I was sharing some memories about my grandpa Patton with you the other day. And as I was sitting by the heating stove at the cabin this morning watching the sun come with a cup of coffee and my thoughts about the past, I decided to share a few more. The house I remember was a four-room house with a porch across the front and down one side, the porch step was a large rock, and the well was on the side porch. You had to lower the this tube about three or four feet long and it was about four inches in diameter and when it was done to the water you pulled a cord that opened a trap door and the water would enter the tube, you released the cord and the lid closed you then pulled up the tube by the chain and pulley. You then swung the tube over your bucket pulled the cord and the water was released. If you where doing laundry or dishes you the put the water on the stove to heat it. Drinking water was in a bucket on the counter and a schoolhouse dipper was in it you simply got a drink and put the dipper back in the bucket for the next person. Tari cannot comprehend that everyone drank from the same container, as she is a city person. Anyway the house set in a little bottom in a narrow holler the garden was out in front of the house, as wells a couple of coon hounds tied to fifty five gallon drum dog house’s, and the tobacco field behind the house a small creek with a plank foot bridge ran down one side for about seventy five or eighty yards and then joined by a small creek that ran from the hillside and the outhouse sat on this creek. The inside of the house was very simple all the rooms had linoleum floors the kitchen had a table and chair that sat next to a window and the chest freezer sat at the end of the table next to the wall, and of course a refrigerator, stove and a Hoosier type cabinet and the ringer washer sat in a corner. In the center of the house was a coal burning pot belly stove, I can still hear the shaking of the grate in my mind still today just as if I had done it this morning and is has been thirty years.

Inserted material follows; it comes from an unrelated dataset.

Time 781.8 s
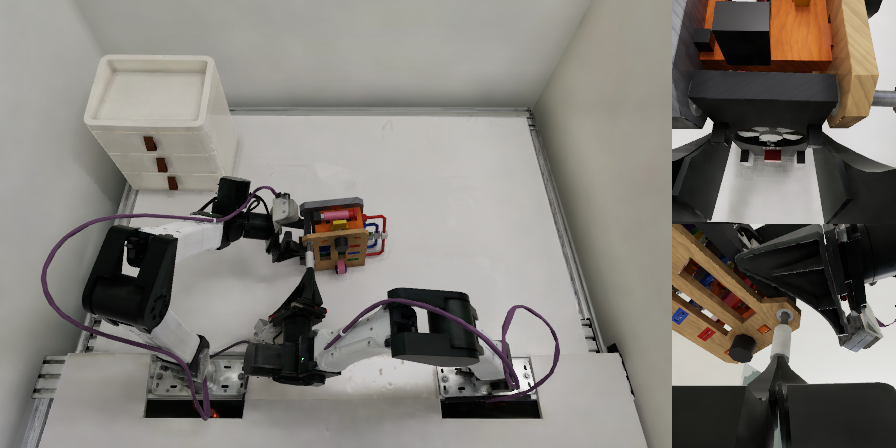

Two bedrooms one small with a bed and the wardrobe, one large with to big beds. Each bed had a feather mattress and on big feather pillow that went across the bed and each with homemade quilts on them, and under the one big bed by the door that led out onto the front porch had a chamber pot under it. The living room had to couches a TV and a gun rack. The TV got two channels and the antenna sat up on the mountain, which brings me the story. Grandpa Uncle Bob and I wanted to watch the UK Basketball game but the signal was not very good so we had to adjust the antenna. With my grandpa on the couch locking at the TV my aunt Evelyn on the porch me about half up the mountain and Uncle Bob at the antenna. He moved it one-way and hollered at me how; that I then hollered how’s that to Evelyn she asked grandpa how’s that. He would a little more then Evelyn hollered a little more to me and then I hollered a little more to Bob. And this continued till the picture came in better, and this all was done in the dark of night, and there you have Appalachian remote control.
My grandpa had a couple of heart attachs before he passed away, on the first one he had I to laugh as the ambulance drivers told my uncle Bob and mom that the whole time they were taking him to hospital and working all he kept asking was he much he owed them for the ride. When he was in the hospital in intensive care mom and I was allowed to go in and visit for a few minutes. And in the room was this mountain of a man in this bed with all of these wire hooked to him they had to shave parts of his chest to attach them. And at some time during our visit he looked over at me with sorrow in eyes and said “ Branson what ever you do don’t let them hook those jumper cables to you”. I will never forget that day.